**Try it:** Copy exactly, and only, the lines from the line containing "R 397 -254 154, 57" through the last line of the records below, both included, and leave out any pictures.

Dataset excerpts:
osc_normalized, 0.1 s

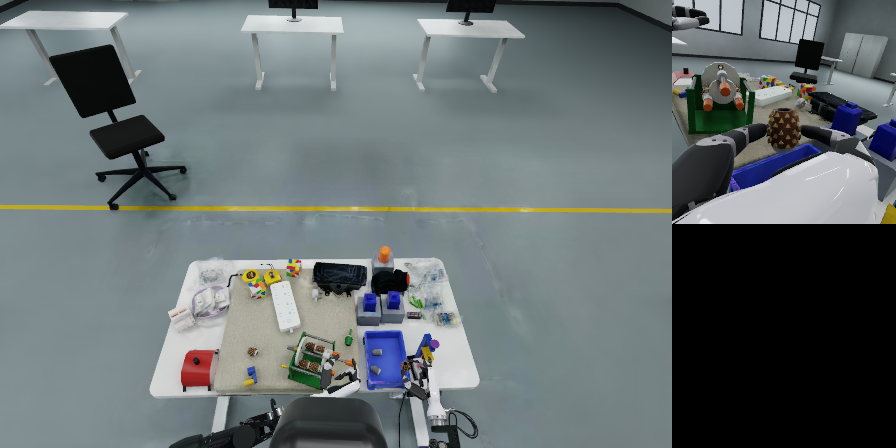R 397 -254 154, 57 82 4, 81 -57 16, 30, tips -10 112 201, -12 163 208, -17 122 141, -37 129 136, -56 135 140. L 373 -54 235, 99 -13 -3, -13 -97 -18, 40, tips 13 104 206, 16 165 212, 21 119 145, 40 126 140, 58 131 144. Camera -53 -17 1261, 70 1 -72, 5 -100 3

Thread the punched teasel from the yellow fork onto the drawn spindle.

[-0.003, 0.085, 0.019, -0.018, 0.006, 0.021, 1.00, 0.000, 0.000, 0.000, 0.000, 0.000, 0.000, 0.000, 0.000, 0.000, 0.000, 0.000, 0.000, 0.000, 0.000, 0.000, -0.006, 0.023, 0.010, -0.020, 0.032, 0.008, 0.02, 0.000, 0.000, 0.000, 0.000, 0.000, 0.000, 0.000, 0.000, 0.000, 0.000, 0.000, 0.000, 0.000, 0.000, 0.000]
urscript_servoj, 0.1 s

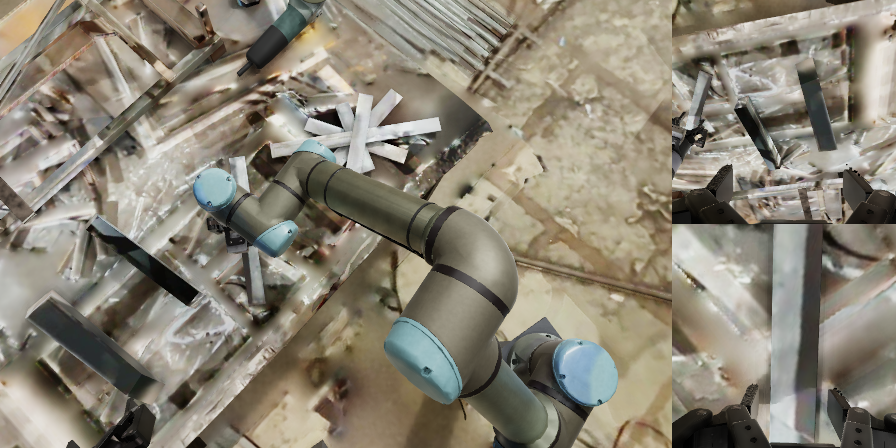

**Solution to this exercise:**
R 397 -254 154, 57 82 4, 81 -57 16, 30, tips -10 112 201, -12 163 208, -17 122 141, -37 129 136, -56 135 140. L 373 -54 235, 99 -13 -3, -13 -97 -18, 40, tips 13 104 206, 16 165 212, 21 119 145, 40 126 140, 58 131 144. Camera -53 -17 1261, 70 1 -72, 5 -100 3

Thread the punched teasel from the yellow fork onto the drawn spindle.

[-0.003, 0.085, 0.019, -0.018, 0.006, 0.021, 1.00, 0.000, 0.000, 0.000, 0.000, 0.000, 0.000, 0.000, 0.000, 0.000, 0.000, 0.000, 0.000, 0.000, 0.000, 0.000, -0.006, 0.023, 0.010, -0.020, 0.032, 0.008, 0.02, 0.000, 0.000, 0.000, 0.000, 0.000, 0.000, 0.000, 0.000, 0.000, 0.000, 0.000, 0.000, 0.000, 0.000, 0.000]
urscript_servoj, 0.1 s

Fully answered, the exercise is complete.